Marco menaiki motor CC besar yang dia bawa. Ke gedung kosan.. Menemui Chi. Marco sangat bersemangat. Dia akan menemui kekasihnya, menjelaskan semuanya dan meminta keputusan yang bijak. Masih ada satu langkah lagi, barangkali Chi bisa memberi secercah kehidupan yang baik untuk Marco. Itu sih harapannya.
----
Pukul dua siang hari
Sepulang dari rumah sakit.
"Apa kau yakin kau akan kesana--?" Tanya Suzu tak percaya jika Chi meninggalkan salah satu koleksi perhiasan handmade nya di kosan lama mereka. Chi mengangguk mengiyakan pertanyaan Suzu.
"Apa ingin ku temani?" Chi menggeleng.
"Kau pasti lelah. Kau menangis lama tadi. Aku harap kau segera pulang dan beristirahat. Tenanglah aku akan menyusul dengan menumpang taksi."
"Tak usah" ujar Suzu menyambar. "Aku akan mengirim sopir untuk menjemputmu, kau tinggalkan pesan saja ketika akan pulang." Chi mengangguk sungkan.
"Baiklah" ujar Chi kemudian.
"Kau tahu, aku sangat berterima kasih kau mau menemaniku hari ini. Aku tak menyangka kakak separah tui" Suzu jelas masih sedih dan menahan air matanya. Chi bisa paham itu, Suzu sungguh menyayangi Abra.
"Disaat kakak terpuruk seperti ini, teman temannya seakan menjauh. Ku dengar dia juga punya kekasih tapi sampai hari ini aku belum pernah melihatnya sekalipun" wajah Suzu jelas kecewa.
"Su.. yang penting kakakmu sudah ditangani oleh ahlinya. Dan orang tuamu sudah mengurus semuanya dengan baik. Percayalah semua akan baik baik saja" ujar Chi memberi Suzu kekuatan. Dia menyodorkan segelas minuman dingin dari lemari kecil di dalam mobil. Suzu menyambut uluran Chu, dan membuka segel tutupnya.
"Kau tahu, bahkan Rose memutuskan pindah tempat magang. Dia tak mau lagi berteman denganku" lirih Suzu.
"Kau tak boleh berpikir seperti itu. Mungkin Rose hanya mencari tempat terdekat, di sini bukankah terlalu jauh." Chi mencari alasan sebisanya, Suzu mengangguk memaksa setuju dengan ucapan Chi.
"Kau, kenapa tak pindah saja, kau tahu di D atau di kota B juga banyak kantor besar, kau bisa mencari tempat magang seperti Rose" Chi menggeleng tak setuju dengan saran Suzu.

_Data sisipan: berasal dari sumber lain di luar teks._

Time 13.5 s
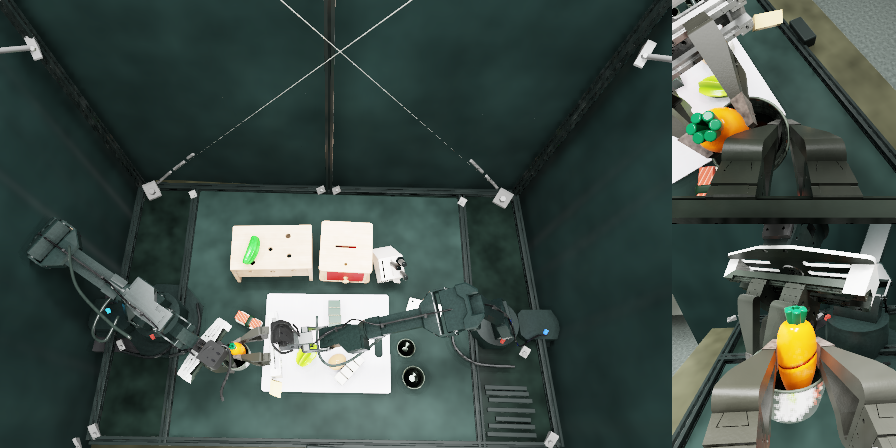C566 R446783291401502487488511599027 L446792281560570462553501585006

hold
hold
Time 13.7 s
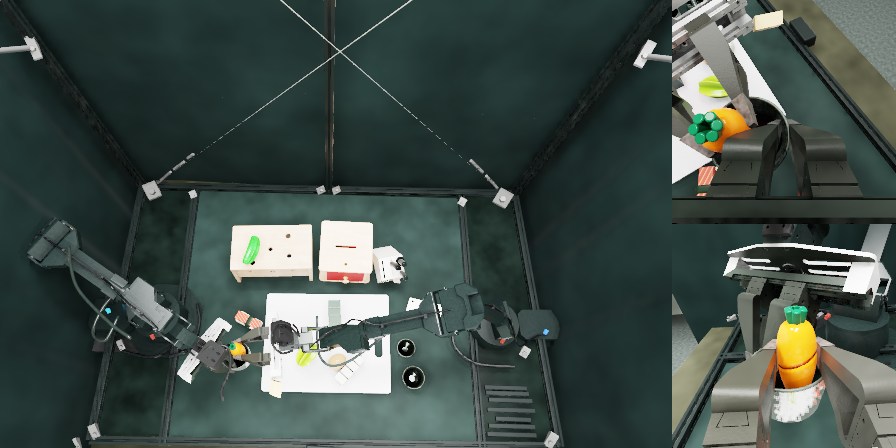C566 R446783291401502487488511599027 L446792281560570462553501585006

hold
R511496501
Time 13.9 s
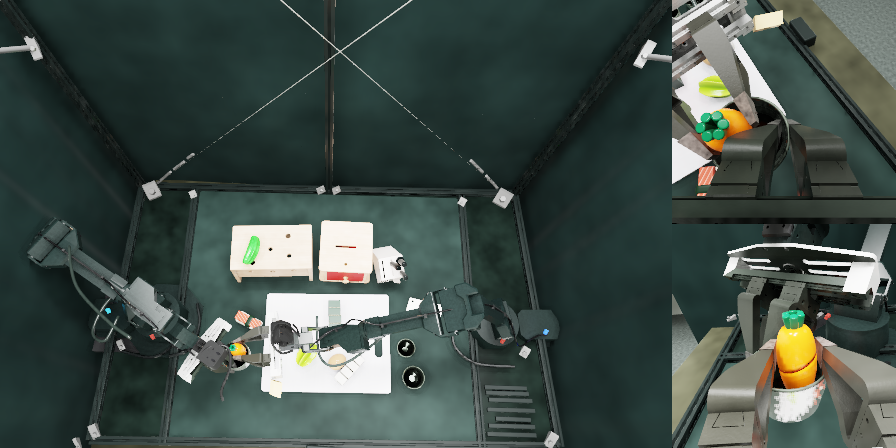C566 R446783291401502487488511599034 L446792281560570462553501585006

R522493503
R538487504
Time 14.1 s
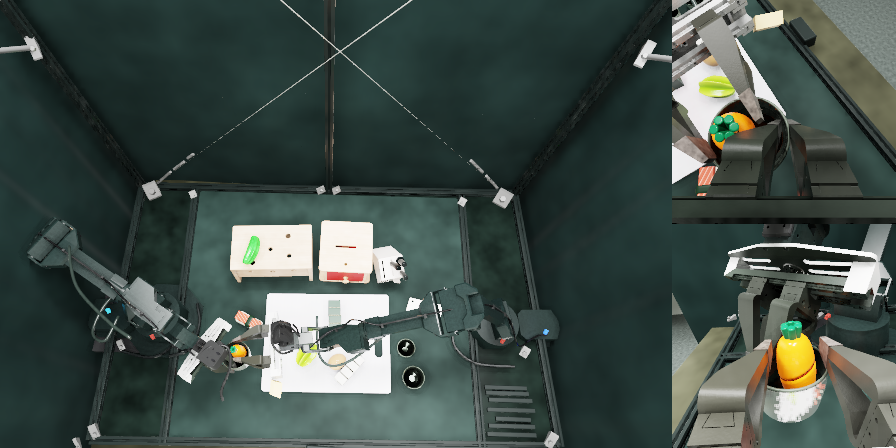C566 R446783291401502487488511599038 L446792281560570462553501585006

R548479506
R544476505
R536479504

"Kau tahu, aku disini atau di luar kota sama saja, aku lebih senang menemanimu karena rumahku sepi. Orang tuaku sibuk bekerja. Aku hanya sendirian di rumah. Dengan alasan magang aku bisa menghabiskan banyak waktu di luar seperti ini" ujar Chu memberi penjelasan kenapa dia sampai saat ini bisa berada di samping Suzu.
"Kalau begitu kau berkerja saja padaku, maksudku pada papi!" Pinta Suzu bersemangat.

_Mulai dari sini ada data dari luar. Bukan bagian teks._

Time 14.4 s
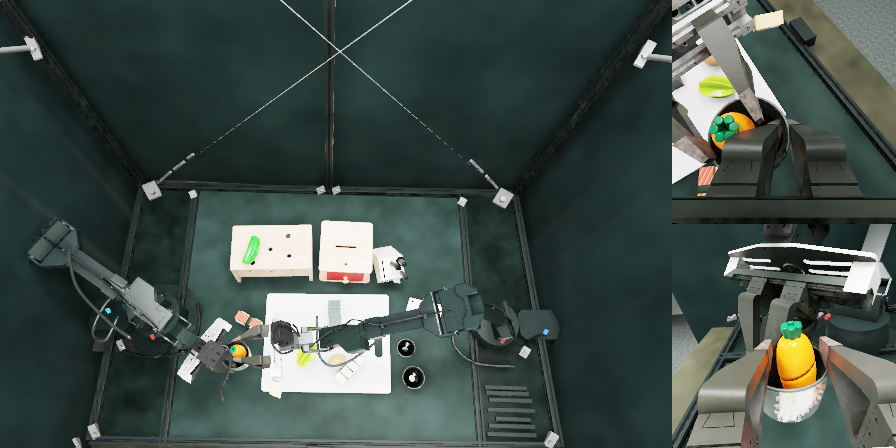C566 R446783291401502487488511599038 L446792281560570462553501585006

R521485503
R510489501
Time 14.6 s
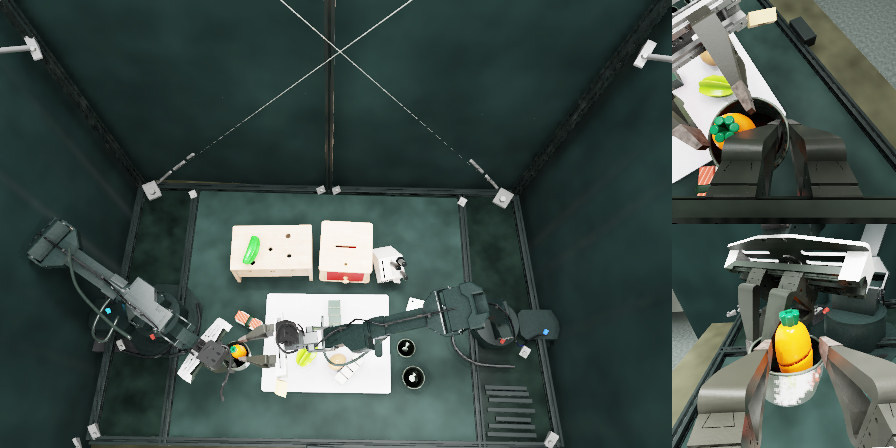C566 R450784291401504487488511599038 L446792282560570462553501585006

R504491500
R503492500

"Akan aku pikirkan!" Suzu tersenyum senang mendengar jawaban Chi.
"Aku akan lulus dan mencari pekerjaan di ibu kota. Membiayai kuliahku sendiri." Suzu terkejut dengan ucapan Chi. Dia anak yang mandiri.

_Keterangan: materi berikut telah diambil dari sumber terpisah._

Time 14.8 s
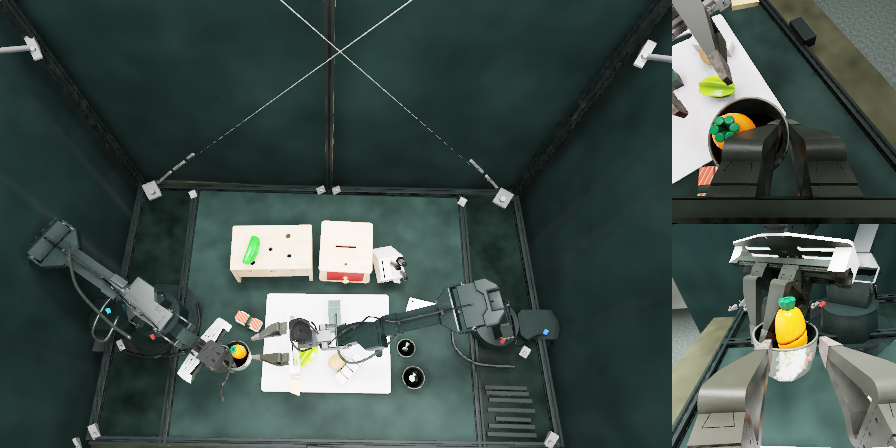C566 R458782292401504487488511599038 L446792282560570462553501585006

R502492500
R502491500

"Bukankah orang tuamu dosen dan profesor?" Chi menjawab pertanyaan Suzu dengan anggukan.
"Tapi mereka bekerja keras untuk semua gelar itu.. mereka mendapatkan banyak beasiswa dan terus belajar.. Sedangkan aku tak mewarisi otak mereka" tentu saja, dia hanya anak angkat.
"Kalau begitu mari kita belajar rajin dan masuk universitas bersama"
"Kau serius?" Chi tak percaya dengan ucapan Suzu.
"Iya, aku ingin mengambil universitas swasta nomer satu, kau tahu itukan!" Ya, siapa yang tak tahu perihal biaya yang fantastis. Ada harga ada kualitas.
"Aku tak bisa kuliah di sana, kau tahu aku harus mengumpulkan banyak uang untuk bisa menjadi bagian dari siswa kampus itu" Suzu tertawa kecil mendengar ucapan pesimis Chi.
"Bukankah ku bilang, aku mempunyai penawaran bagus untukmu"
"Apa itu?" Tanya Chi penasaran. Suzu menyembunyikan senyumannya, dia seakan membuat teka teki.
"Aku akan memberi satu posisi bagus untukmu, dan kau bisa kuliah di universitas itu bersama denganku, kau juga boleh tinggal di rumah atau di apartemen kita" wah, kedengarannya sangat menarik dan fantastis. Penawaran apa itu?
Tapi Chi harus menahan rasa penasarannya. Dia sudah tiba di tujuan. Gadis itu meminta sopir berhenti.
"Aku sudah sampai" ujar Chi, Suzu menoleh dan mendapati bangunan kosan lama mereka. Gadis itu menjeda ucapannya. Dia masih menyimpan posisi yang dia tawarkan untuk pekerjaan Chi.
"Baiklah, sampai ketemu di rumah" ujar Suzu membuka pintu mobil untuk Chi. Temannya itu segera turun dari mobil mewah dengan interior yang super wah milik keluarga Willady.
Beberapa penghuni kos yang berada di depan sempat terperangah tak percaya.
"Bukankah itu anak sekolah tempo hari?" Mereka mulai bergunjing, untung saja Suzu tak membiarkan mata mereka menangkap sorot wajahnya. Pintu mobil segera tertutup, Chi melambaikan tangan.